XPS results of the TiN, as-obtained TiN/IrO2-31, and unsupported IrO2 samples. a XPS survey spectrum of three samples. b High-resolution Ti 2p spectra of TiN and TiN/IrO2-31. c High-resolution N 1s spectra of TiN and TiN/IrO2-31. d High-resolution Ir 4f spectra of the free and loaded IrO2. e High-resolution O 1s spectra of IrO2 and TiN/IrO2-31. f EDX chemical composition of TiN/IrO2-31
FESEM images revealed (Fig. 5a, b) that TiN/IrO2-31 sample exhibited the similar spherical morphology with TiN, but a slightly larger particle size (50.9 ± 7.8 nm) than the TiN nanoparticles (47.6 ± 5.2 nm). TEM was applied for the further observation of the differences between two samples. Before loading the IrO2, TiN was composed of random-shaped nanospheres (Fig. 6a), consistent with its SEM results. And the high-resolution TEM (HRTEM) image of the nanocrystals (Fig. 6b) showed a clear crystal face structure with a lattice spacing of ca. 0.21 nm, belonging to the TiN (200) plane (PDF#38-1420) with the diffraction rings and spots seen from its selected area electron diffraction (SAED) image (Fig. 6c).
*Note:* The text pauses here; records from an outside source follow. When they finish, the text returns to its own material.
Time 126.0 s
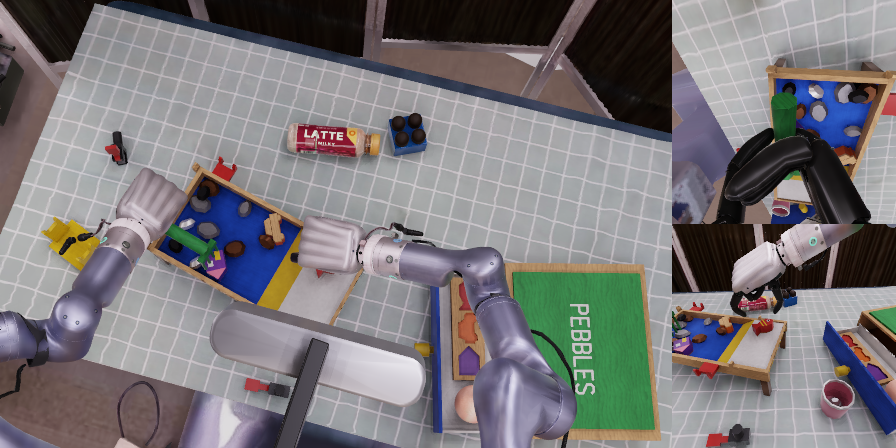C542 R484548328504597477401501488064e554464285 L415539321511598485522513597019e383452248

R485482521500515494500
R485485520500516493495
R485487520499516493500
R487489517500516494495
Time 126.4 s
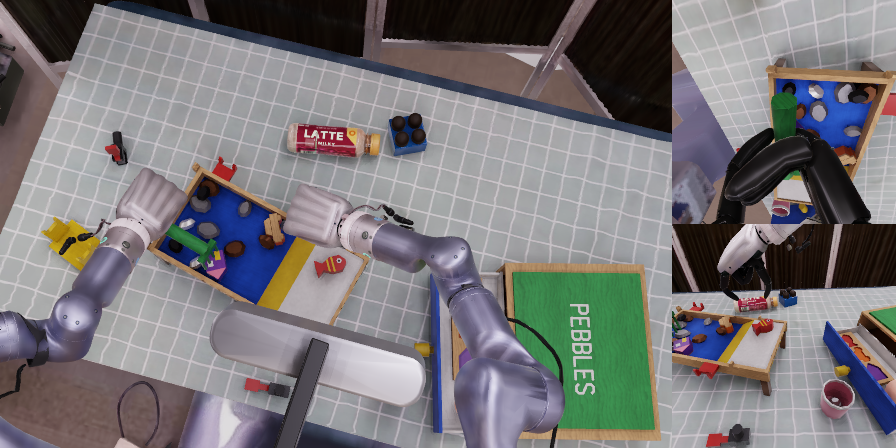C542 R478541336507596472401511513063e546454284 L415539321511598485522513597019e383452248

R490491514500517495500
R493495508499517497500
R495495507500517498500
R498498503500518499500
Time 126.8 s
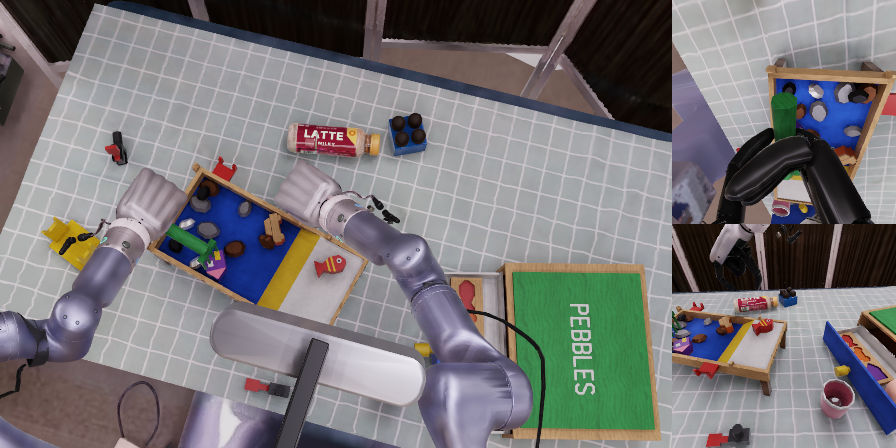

However, after loading with IrO2, TiN was decorated by plenty of scattered IrO2 dots with the size of 1.41 ± 0.19 nm (Fig. 6d). HRTEM images displayed strawberry-shaped balls (see Fig. 6e) with diffuse rings (Fig. 6f) because of the influence from the weak crystallinity of IrO2, consistent with the XRD results. The TEM results were significantly different from the reported wrapped topography of the Nb0.05Ti0.95O2/IrO2 [8] and meso-Sb-SnO2/IrO2 [9], which would be one of the reasons for the surpassing performance on TiN/IrO2 for OER.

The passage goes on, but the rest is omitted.